Jason L. Choy Laboratory of Single-Molecule Biophysics, California Institute for Quantitative Biosciences, Kavli Energy NanoSciences Institute, Department of Chemistry, Department of Physics, Howard Hughes Medical Institute, and Department of Molecular and Cell Biology, University of California, Berkeley, CA 94720.
Proc Natl Acad Sci U S A. 2014 Mar 4;111(9):3419-24. doi: 10.1073/pnas.1401611111. Epub 2014 Feb 18.

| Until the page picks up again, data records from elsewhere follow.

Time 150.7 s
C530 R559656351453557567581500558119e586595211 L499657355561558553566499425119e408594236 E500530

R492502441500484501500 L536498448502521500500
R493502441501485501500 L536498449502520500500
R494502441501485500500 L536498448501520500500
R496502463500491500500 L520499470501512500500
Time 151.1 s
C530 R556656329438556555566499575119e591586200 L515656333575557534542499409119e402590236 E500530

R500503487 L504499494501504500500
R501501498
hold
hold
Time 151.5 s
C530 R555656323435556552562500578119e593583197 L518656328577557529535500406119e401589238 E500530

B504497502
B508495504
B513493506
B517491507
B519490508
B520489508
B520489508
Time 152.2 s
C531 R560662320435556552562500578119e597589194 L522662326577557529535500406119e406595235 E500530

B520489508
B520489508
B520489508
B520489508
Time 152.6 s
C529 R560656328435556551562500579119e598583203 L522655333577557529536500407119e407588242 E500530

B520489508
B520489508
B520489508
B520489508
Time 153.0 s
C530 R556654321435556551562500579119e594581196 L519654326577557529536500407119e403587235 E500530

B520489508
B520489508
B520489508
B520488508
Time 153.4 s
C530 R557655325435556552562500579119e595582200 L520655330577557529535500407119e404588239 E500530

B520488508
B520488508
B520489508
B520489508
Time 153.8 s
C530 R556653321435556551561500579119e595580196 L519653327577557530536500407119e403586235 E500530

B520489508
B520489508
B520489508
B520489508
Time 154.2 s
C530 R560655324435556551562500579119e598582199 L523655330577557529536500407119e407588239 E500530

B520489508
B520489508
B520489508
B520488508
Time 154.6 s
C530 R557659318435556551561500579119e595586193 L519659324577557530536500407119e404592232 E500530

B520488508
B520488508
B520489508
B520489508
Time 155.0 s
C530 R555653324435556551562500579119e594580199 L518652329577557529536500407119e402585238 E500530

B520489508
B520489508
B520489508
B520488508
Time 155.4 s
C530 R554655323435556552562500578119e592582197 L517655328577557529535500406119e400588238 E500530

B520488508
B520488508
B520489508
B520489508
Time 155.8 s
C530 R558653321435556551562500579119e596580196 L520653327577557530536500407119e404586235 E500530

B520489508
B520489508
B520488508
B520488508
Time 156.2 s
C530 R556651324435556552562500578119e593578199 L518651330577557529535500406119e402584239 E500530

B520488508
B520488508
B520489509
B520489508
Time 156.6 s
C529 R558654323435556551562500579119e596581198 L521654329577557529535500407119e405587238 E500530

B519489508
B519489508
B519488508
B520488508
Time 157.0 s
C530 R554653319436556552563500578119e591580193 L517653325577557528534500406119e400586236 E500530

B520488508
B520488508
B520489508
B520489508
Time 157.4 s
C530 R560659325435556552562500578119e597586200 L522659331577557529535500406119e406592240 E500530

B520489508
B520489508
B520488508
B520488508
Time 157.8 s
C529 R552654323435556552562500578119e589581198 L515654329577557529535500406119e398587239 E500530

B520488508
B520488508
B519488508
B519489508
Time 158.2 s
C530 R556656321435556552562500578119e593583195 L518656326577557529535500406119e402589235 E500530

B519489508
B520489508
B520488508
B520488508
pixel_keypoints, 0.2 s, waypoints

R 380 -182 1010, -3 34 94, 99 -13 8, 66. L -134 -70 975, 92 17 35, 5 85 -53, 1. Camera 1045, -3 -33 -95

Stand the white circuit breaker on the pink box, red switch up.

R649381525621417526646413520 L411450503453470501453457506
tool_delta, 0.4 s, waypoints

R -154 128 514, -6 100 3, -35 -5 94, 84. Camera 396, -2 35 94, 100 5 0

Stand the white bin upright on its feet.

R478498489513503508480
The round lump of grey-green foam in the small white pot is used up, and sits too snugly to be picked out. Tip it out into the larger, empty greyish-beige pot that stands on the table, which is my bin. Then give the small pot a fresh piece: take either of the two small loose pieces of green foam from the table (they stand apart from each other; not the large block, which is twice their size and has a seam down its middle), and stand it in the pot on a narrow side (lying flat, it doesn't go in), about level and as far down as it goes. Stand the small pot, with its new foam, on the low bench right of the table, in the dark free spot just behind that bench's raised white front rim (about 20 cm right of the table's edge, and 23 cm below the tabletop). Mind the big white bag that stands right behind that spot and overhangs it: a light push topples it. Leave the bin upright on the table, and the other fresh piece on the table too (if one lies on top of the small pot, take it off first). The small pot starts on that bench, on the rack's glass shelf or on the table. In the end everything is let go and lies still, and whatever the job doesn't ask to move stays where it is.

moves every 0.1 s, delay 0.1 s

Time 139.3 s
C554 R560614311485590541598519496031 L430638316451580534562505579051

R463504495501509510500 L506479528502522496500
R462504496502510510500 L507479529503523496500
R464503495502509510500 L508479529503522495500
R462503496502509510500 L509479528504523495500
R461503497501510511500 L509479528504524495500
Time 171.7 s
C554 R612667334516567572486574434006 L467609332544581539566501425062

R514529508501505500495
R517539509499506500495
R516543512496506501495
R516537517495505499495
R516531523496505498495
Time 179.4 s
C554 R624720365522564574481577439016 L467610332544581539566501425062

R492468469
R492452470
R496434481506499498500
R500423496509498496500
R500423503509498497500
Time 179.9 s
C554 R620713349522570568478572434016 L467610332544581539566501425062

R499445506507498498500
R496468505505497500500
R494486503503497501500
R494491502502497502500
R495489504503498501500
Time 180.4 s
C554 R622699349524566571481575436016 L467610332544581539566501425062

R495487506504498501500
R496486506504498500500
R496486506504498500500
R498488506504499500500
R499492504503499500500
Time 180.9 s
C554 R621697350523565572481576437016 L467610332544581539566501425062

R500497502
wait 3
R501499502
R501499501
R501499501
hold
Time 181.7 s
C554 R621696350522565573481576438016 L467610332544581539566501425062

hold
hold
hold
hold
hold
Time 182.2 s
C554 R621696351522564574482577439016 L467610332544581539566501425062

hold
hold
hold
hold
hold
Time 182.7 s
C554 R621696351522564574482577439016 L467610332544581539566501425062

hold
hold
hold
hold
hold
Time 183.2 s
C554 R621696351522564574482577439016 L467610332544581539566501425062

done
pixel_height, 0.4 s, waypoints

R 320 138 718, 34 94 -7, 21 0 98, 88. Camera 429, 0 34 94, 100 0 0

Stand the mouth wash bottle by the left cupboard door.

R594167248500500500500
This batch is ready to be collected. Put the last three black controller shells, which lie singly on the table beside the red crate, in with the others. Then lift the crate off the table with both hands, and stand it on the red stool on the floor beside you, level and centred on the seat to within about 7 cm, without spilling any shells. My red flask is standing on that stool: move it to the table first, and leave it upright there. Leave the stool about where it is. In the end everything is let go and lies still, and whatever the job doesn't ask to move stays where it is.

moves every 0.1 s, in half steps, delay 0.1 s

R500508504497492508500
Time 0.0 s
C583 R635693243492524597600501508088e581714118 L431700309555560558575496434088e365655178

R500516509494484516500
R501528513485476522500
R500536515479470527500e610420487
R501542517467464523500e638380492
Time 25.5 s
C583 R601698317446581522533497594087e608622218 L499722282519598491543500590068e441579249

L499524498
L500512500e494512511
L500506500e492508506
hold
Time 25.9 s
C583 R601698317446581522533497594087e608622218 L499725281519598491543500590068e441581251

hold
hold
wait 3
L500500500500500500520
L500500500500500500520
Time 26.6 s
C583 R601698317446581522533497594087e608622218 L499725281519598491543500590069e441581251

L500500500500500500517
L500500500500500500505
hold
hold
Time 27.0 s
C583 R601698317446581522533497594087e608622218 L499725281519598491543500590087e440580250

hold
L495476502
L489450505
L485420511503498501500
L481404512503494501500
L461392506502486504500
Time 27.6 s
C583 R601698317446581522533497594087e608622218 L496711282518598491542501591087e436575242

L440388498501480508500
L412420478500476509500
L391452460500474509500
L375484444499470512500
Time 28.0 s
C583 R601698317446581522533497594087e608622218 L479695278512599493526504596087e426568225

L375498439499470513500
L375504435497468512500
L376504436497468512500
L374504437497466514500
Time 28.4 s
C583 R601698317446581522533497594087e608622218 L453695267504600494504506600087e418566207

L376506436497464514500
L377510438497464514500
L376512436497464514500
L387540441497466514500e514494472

Transcription factors IIS (TFIIS) and IIF (TFIIF) are known to stimulate transcription elongation. Here, we use a single-molecule transcription elongation assay to study the effects of both factors. We find that these transcription factors enhance overall transcription elongation by reducing the lifetime of transcriptional pauses and that TFIIF also decreases the probability of pause entry. Furthermore, we observe that both factors enhance the processivity of RNA polymerase II through the nucleosomal barrier. The effects of TFIIS and TFIIF are quantitatively described using the linear Brownian ratchet kinetic model for transcription elongation and the backtracking model for transcriptional pauses, modified to account for the effects of the transcription factors. Our findings help elucidate the molecular mechanisms by which transcription factors modulate gene expression.
转录因子 IIS(TFIIS)和 IIF(TFIIF)已知可刺激转录延伸。在这里,我们使用单分子转录延伸测定法来研究这两种因子的影响。我们发现,这些转录因子通过减少转录暂停的寿命来增强整体转录延伸,并且 TFIIF 还降低了暂停进入的概率。此外,我们观察到这两种因子都通过核小体障碍增强了 RNA 聚合酶 II 的连续性。TFIIS 和 TFIIF 的作用通过转录延伸的线性布朗棘轮动力学模型和转录暂停的回溯模型进行定量描述,并进行了修改以考虑转录因子的影响。我们的发现有助于阐明转录因子调节基因表达的分子机制。